This competition for old-timers, as well as shuckers newer to the prosperous local fishery, was a highlight of the four days of festivities that take place in a comely but unsung corner of Atlantic Canada each August. A warehouse on the wharf turns into an information centre celebrating the area's lobster and scallop fishing industry. Events last year included a fun run for families, art fairs and – true to Digby's slightly atavistic nature – a "Haunted History Ghost Walk", as well as the anointing of a high-school student as the summer's "Scallop Queen".

Digby is a working, not a flashy town. A few grand houses with turrets and gables and wraparound verandas stand on the hill. Others line the road to the sailing club, hinting at wealthier times. Today, most people who know Digby at all regard it as little more than a ferry port: as tourists arrive across the Bay of Fundy from the mainland province of New Brunswick, trucks laden with the region's prized seafood head in the other direction to reach the rest of mainland Canada and the US.

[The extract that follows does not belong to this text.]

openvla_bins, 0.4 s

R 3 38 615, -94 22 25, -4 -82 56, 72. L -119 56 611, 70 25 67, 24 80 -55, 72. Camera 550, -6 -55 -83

This is the epicentre of the eponymous – and remunerative – scallop industry. The town's lobster trade is also booming; a lot of "Maine" lobster actually comes from here. There are still some haddock left, but most of the rest of the fishing industry has collapsed, with negligible halibut and no cod. Consequently, many people have left this part of Nova Scotia for the booming oil fields of Western Canada.

But there is some incoming traffic. Several years ago, I accepted an invitation to visit a log cabin belonging to a friend (now my wife), situated in Sandy Cove, on the Digby Neck. It was a part of Canada I did not know at all, and have since come singularly to appreciate.

During later summer holidays in Sandy Cove, I have listened to the children explain to their friends on the telephone, at length, that "there is nothing to do". Not a criticism at all, but a warning to those who cannot cope without a mall, a movie theatre, copious shops or satellite television. On the Neck, "nothing" means everything: swimming, beaches, hikes, the very Atlantic Canadian habit of impromptu kitchen parties or cookouts by the water – and delicious food, of course. Those scallops and lobster are the best in the world.

To the visitor, Digby can seem staid at times, as the place is Presbyterian by nature and has only fitfully come to terms with the idea that the region merits tourist attention. Such easily gained soft money can appear suspicious to those who dream of travel more than they manage to do it. In the local liquor store, proferring my Air Miles card, the cashier broke out into laughter. "Jeez, if they gave Air Miles for liquor round here, there wouldn't be anybody left on the ground," she said.

Locals know that most visitors to Nova Scotia are drawn by other attractions. One is Cape Breton, with its spectacular Cabot Trail. And nearer the capital of Halifax, the Unesco-anointed harbour of Lunenburg, and neighbouring Chester, lure tourists to the province's wealthy, iridescent South Shore – to this part of Canada as the Hamptons are to New York.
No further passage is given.